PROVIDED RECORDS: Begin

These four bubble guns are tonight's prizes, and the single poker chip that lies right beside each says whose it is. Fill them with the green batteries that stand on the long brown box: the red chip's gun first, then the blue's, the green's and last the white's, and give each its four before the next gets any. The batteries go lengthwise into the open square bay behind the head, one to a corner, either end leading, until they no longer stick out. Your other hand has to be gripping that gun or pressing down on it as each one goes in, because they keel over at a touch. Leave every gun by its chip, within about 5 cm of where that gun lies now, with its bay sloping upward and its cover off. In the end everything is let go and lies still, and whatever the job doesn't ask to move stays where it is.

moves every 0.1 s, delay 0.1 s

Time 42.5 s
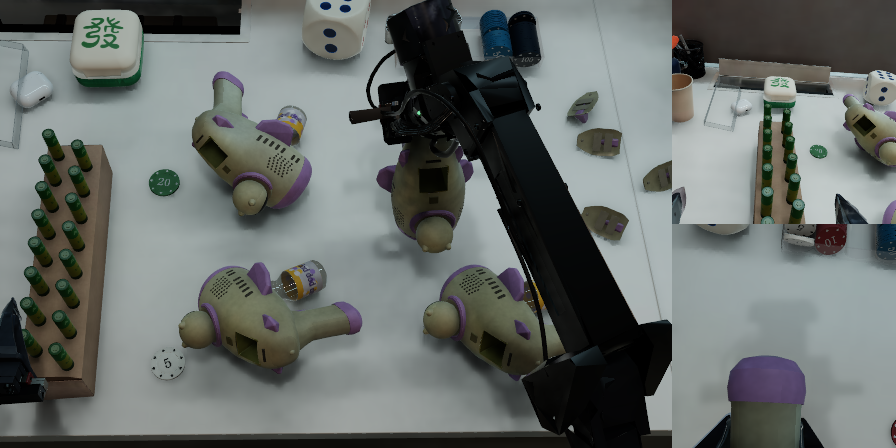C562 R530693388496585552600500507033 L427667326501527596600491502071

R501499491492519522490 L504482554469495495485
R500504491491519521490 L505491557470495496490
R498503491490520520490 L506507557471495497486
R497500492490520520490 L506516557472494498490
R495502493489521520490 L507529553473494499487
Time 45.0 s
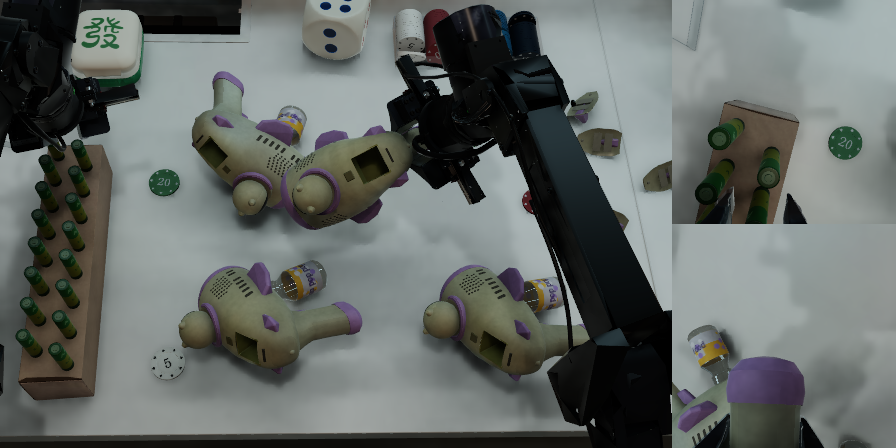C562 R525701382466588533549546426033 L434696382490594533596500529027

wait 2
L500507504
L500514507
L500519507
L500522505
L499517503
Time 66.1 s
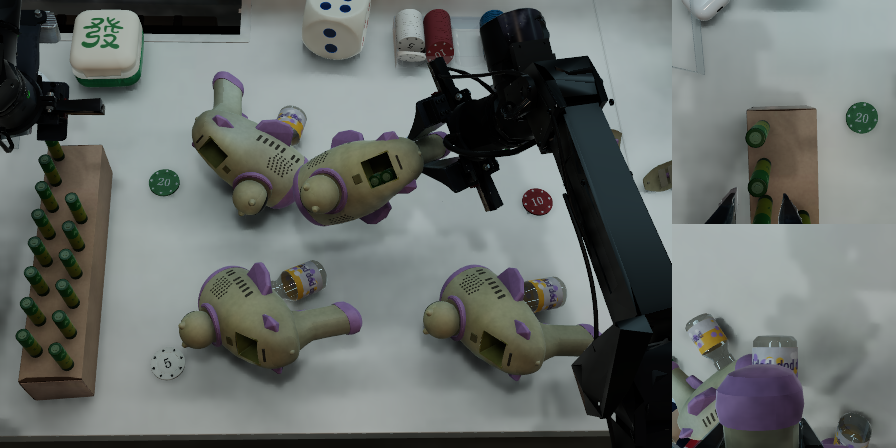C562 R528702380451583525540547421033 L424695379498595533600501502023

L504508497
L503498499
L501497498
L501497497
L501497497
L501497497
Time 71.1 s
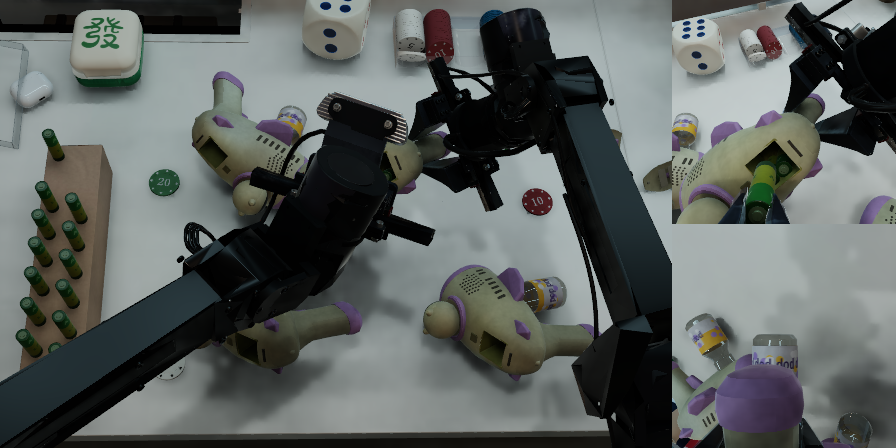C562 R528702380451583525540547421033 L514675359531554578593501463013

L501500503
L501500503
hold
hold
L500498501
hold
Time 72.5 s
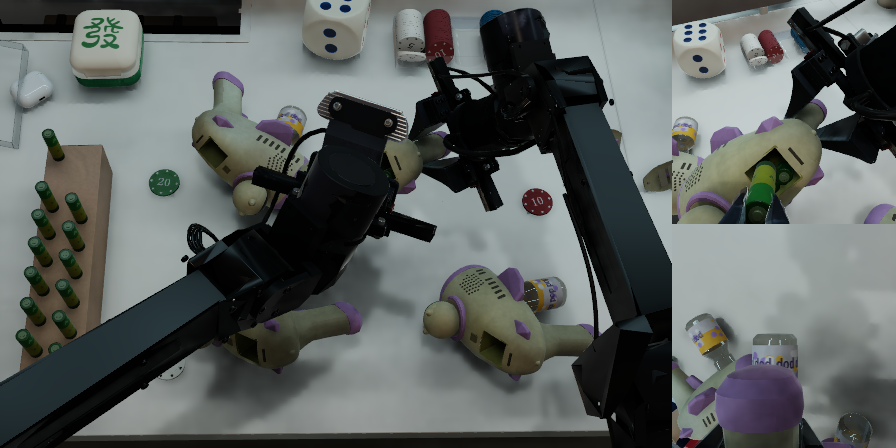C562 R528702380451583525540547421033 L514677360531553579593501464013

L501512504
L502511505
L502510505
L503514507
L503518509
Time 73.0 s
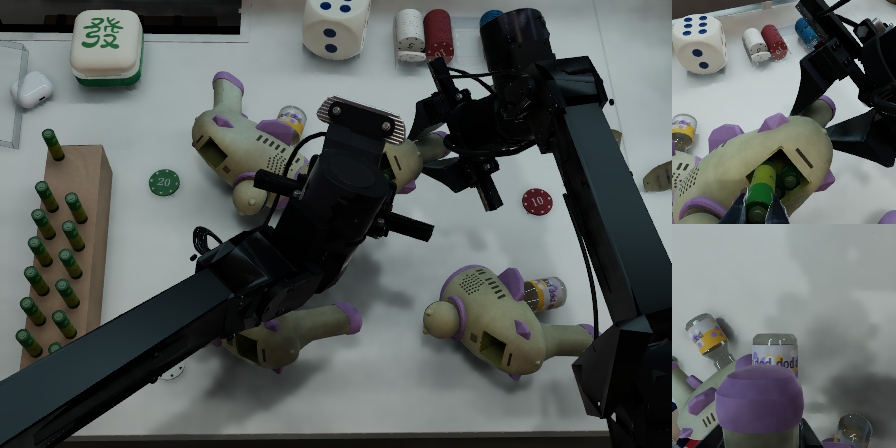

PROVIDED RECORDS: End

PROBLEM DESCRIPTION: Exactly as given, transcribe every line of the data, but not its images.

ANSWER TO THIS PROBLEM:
These four bubble guns are tonight's prizes, and the single poker chip that lies right beside each says whose it is. Fill them with the green batteries that stand on the long brown box: the red chip's gun first, then the blue's, the green's and last the white's, and give each its four before the next gets any. The batteries go lengthwise into the open square bay behind the head, one to a corner, either end leading, until they no longer stick out. Your other hand has to be gripping that gun or pressing down on it as each one goes in, because they keel over at a touch. Leave every gun by its chip, within about 5 cm of where that gun lies now, with its bay sloping upward and its cover off. In the end everything is let go and lies still, and whatever the job doesn't ask to move stays where it is.

moves every 0.1 s, delay 0.1 s

Time 42.5 s
C562 R530693388496585552600500507033 L427667326501527596600491502071

R501499491492519522490 L504482554469495495485
R500504491491519521490 L505491557470495496490
R498503491490520520490 L506507557471495497486
R497500492490520520490 L506516557472494498490
R495502493489521520490 L507529553473494499487
Time 45.0 s
C562 R525701382466588533549546426033 L434696382490594533596500529027

wait 2
L500507504
L500514507
L500519507
L500522505
L499517503
Time 66.1 s
C562 R528702380451583525540547421033 L424695379498595533600501502023

L504508497
L503498499
L501497498
L501497497
L501497497
L501497497
Time 71.1 s
C562 R528702380451583525540547421033 L514675359531554578593501463013

L501500503
L501500503
hold
hold
L500498501
hold
Time 72.5 s
C562 R528702380451583525540547421033 L514677360531553579593501464013

L501512504
L502511505
L502510505
L503514507
L503518509
Time 73.0 s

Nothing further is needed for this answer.